En su artículo segundo, la Organización de Estados Americanos (OEA) declara como propósito esencial la promoción y consolidación de la democracia representativa en la región. De igual forma, el organismo reconoce que es mediante dicho sistema que los países pueden alcanzar la estabilidad, la paz y el desarrollo, permitiendo el respeto y preservación de los derechos políticos y civiles fundamentales. Dejando de lado las buenas intenciones que rodean las resoluciones y actividades propias de la diplomacia y los organismos internacionales, la aplicación práctica de los principios resulta compleja y deja en entredicho la real capacidad de las instituciones regionales y globales de conseguir satisfactoriamente los objetivos para los cuales fueron creados.

Un creciente número de publicaciones académicas en el área de las relaciones internacionales han dado cuenta de los mecanismos y procedimientos que permiten a los organismos internacionales influir sobre las decisiones políticas internas, direccionamiento las decisiones gubernamentales hacia destinos proclamados como principios en sus actas fundacionales. Si bien en ciertos casos, como los paquetes de asistencia económica del Fondo Monetario Internacional y las intervenciones directas de las Naciones Unidas en países en crisis, es posible observar una influencia real, directa y – muchas veces – constante sobre los asuntos internos, las posibilidades de organismos regionales de cambiar el rumbo de países con crisis internas resultan limitados o bien nulos.

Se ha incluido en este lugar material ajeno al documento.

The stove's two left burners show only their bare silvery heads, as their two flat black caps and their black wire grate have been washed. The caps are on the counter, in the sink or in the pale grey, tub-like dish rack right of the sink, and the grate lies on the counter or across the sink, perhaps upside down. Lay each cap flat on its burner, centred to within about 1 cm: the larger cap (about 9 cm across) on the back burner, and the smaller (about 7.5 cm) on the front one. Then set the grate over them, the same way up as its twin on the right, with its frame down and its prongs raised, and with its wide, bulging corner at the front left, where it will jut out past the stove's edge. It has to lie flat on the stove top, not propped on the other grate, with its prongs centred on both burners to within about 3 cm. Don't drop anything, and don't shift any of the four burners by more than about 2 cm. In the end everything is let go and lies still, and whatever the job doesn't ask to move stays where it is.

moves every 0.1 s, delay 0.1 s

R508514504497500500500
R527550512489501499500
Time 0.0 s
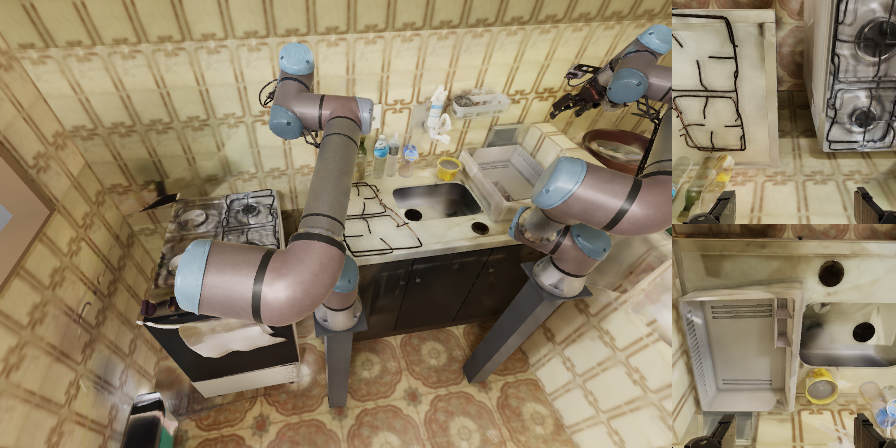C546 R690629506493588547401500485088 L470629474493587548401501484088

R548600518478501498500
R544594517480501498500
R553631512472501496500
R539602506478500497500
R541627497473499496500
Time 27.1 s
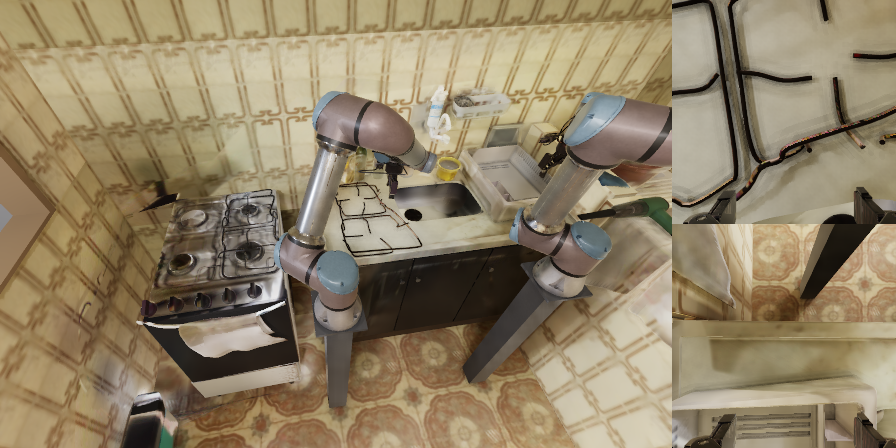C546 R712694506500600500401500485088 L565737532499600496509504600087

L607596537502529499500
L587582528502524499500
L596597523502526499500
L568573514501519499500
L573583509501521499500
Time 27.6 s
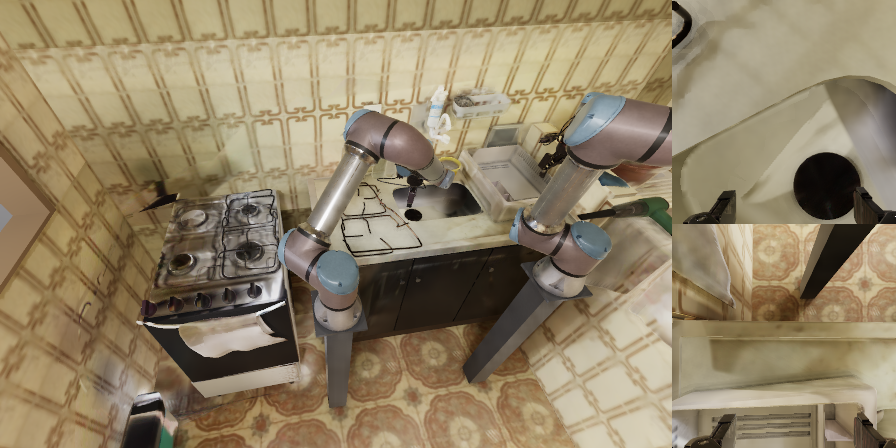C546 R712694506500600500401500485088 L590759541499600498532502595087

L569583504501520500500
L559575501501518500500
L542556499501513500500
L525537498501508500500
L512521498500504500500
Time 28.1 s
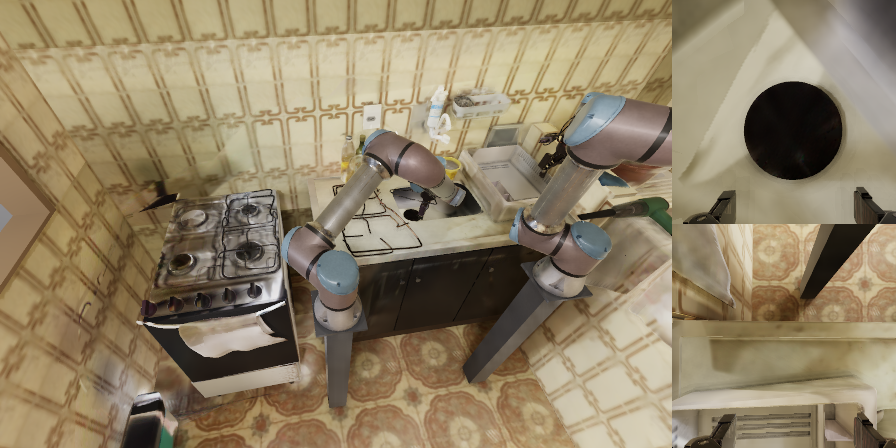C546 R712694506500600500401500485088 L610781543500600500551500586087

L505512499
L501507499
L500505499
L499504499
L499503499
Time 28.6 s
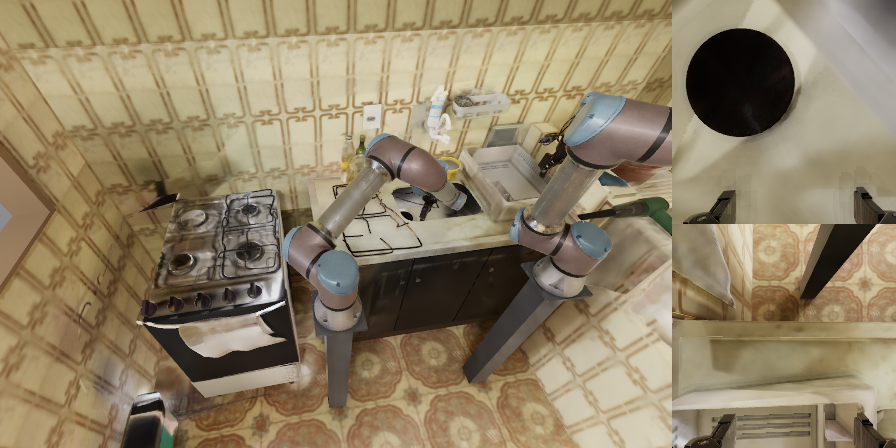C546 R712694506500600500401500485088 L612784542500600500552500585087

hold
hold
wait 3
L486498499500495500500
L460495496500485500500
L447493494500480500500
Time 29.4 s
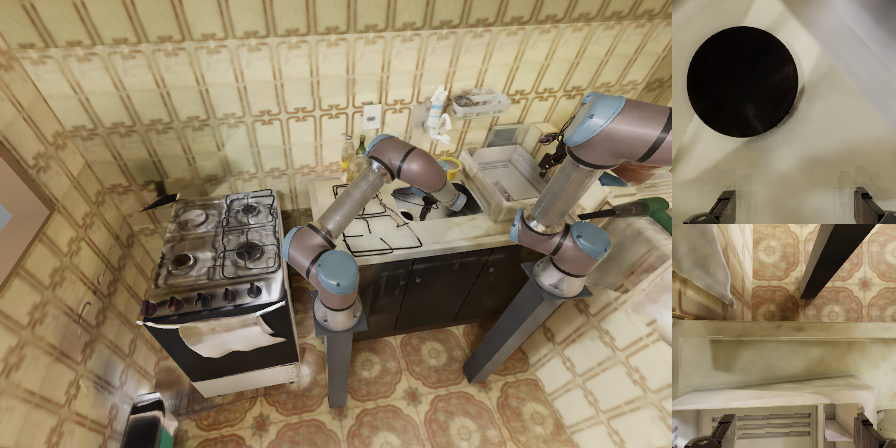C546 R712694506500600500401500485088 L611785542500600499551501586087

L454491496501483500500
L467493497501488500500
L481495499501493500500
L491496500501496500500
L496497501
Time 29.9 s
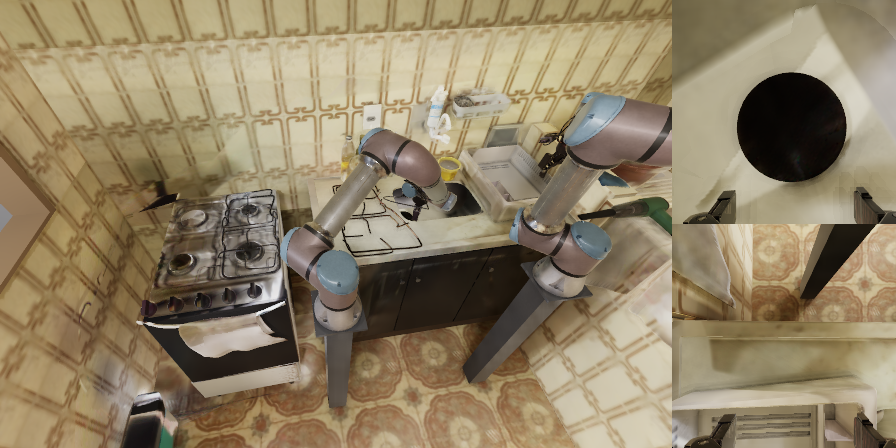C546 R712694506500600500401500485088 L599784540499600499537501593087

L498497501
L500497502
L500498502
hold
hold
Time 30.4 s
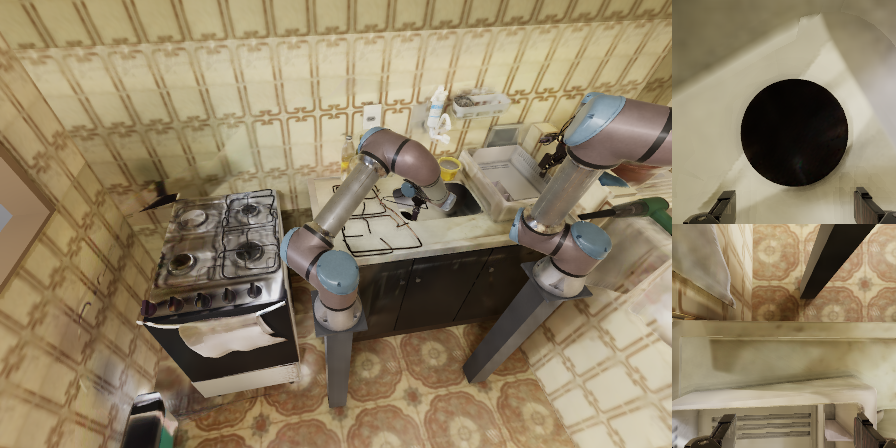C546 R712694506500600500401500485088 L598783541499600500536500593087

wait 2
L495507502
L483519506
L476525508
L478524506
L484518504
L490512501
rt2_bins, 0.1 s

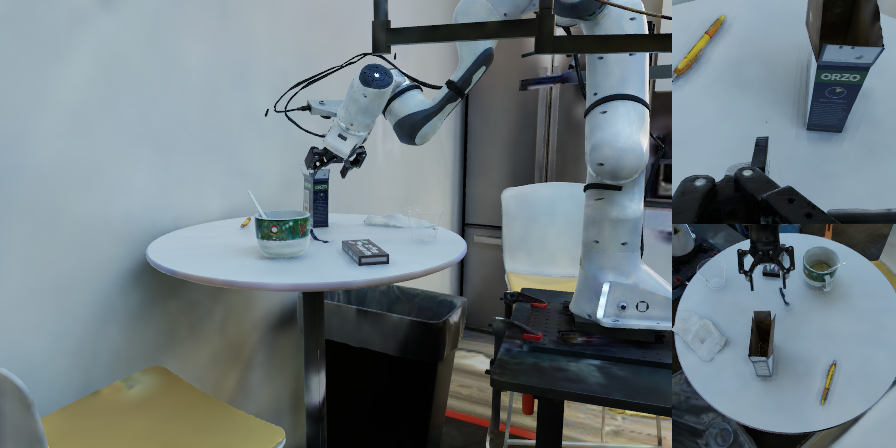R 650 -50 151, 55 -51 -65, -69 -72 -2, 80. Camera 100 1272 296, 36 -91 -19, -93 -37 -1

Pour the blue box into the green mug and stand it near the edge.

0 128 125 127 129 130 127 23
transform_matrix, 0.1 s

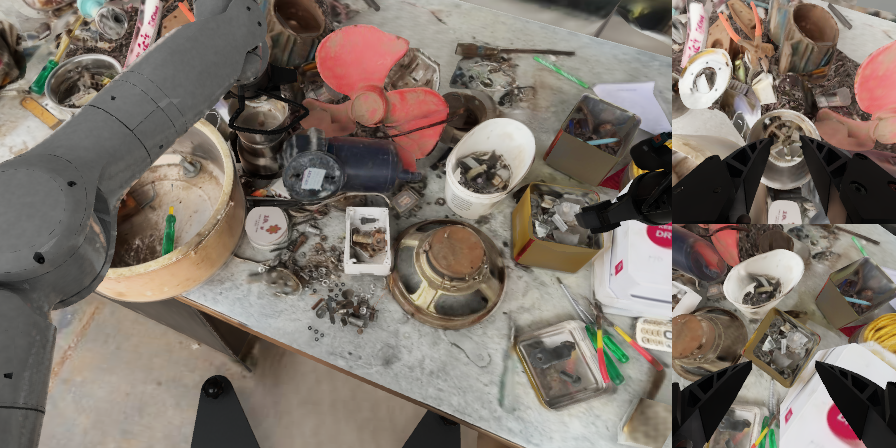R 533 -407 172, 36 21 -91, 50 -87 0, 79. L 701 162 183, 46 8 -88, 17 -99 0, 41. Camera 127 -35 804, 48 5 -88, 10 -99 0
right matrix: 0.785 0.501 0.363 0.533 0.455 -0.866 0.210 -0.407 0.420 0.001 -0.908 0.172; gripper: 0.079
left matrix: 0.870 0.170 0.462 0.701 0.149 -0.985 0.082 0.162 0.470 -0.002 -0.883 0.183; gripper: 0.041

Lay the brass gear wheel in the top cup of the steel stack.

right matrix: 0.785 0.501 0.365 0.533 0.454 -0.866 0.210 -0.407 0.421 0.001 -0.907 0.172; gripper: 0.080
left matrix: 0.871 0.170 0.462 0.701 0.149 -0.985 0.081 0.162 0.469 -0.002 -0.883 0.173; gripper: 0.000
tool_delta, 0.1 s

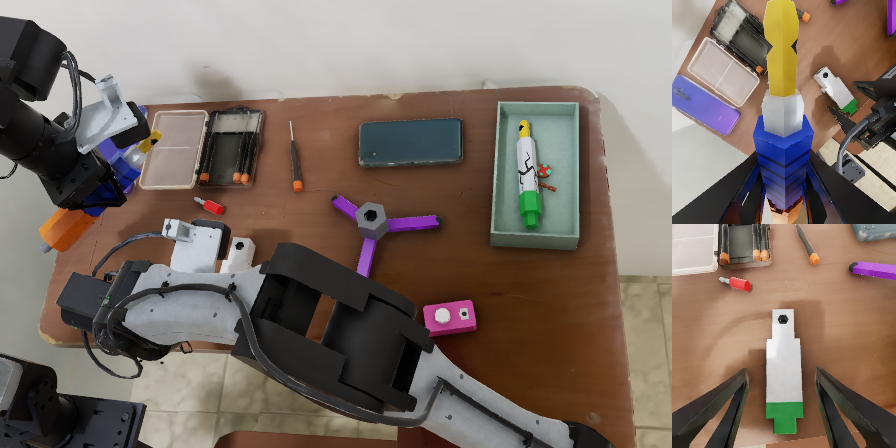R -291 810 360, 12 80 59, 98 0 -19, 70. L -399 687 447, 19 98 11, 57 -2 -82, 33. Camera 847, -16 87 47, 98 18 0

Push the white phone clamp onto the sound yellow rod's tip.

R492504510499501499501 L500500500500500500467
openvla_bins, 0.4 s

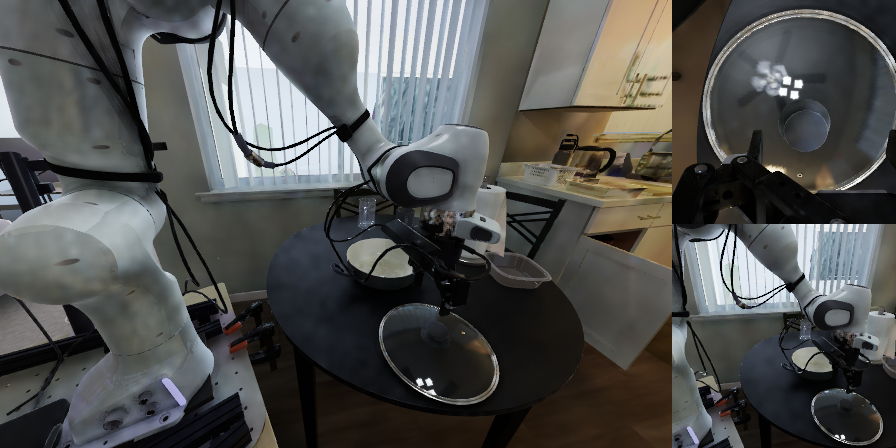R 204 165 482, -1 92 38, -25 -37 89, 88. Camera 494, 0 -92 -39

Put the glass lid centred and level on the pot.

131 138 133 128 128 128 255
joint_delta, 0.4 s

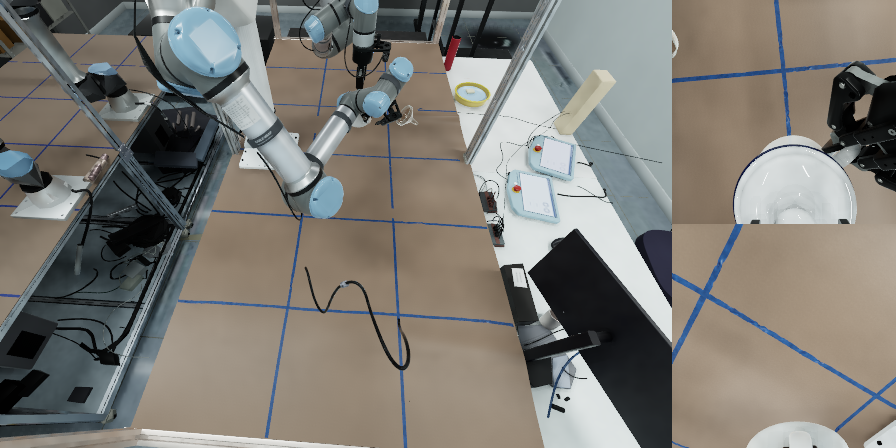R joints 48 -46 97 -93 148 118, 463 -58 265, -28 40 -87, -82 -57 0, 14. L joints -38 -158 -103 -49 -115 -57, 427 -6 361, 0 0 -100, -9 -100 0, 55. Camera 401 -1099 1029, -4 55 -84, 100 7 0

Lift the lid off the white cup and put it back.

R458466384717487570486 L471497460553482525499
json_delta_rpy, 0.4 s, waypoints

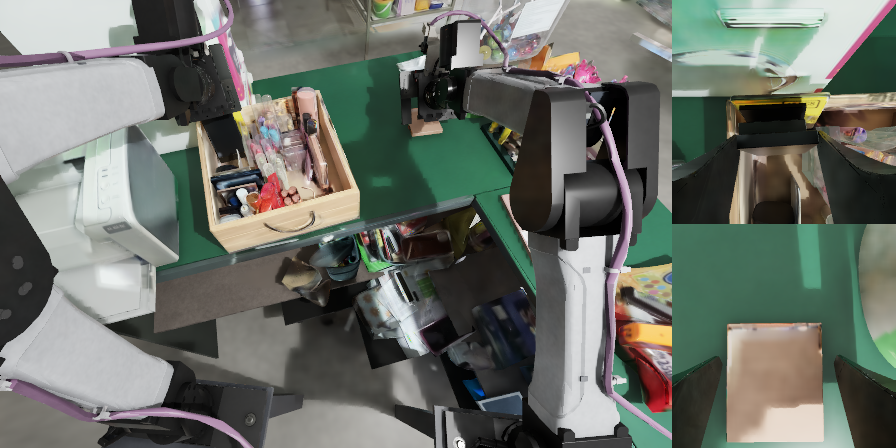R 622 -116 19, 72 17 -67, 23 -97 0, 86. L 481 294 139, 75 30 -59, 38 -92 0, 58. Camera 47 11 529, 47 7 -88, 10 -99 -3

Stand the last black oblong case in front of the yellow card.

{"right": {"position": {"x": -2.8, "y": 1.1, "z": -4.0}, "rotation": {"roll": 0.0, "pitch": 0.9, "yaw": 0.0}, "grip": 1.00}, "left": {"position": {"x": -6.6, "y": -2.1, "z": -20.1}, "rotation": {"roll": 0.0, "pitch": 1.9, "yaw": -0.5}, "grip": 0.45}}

En el caso latinoamericano dos ejemplos actuales nos permiten analizar – desde perspectivas constructivistas y realistas – la real capacidad de acción de la OEA en esta materia. Así, el caso de Nicaragua y Venezuela representan interesantes casos de estudio para explorar como la condicionalidad normativa y/o la socialización internacional no son siempre suficientes para enmendar el rumbo democrático de actores del concierto internacional, y así, reflexionar sobre la real capacidad que posee la OEA de ser un agente bisagra en la mantención, promoción y profundización de los valores democráticos en la región.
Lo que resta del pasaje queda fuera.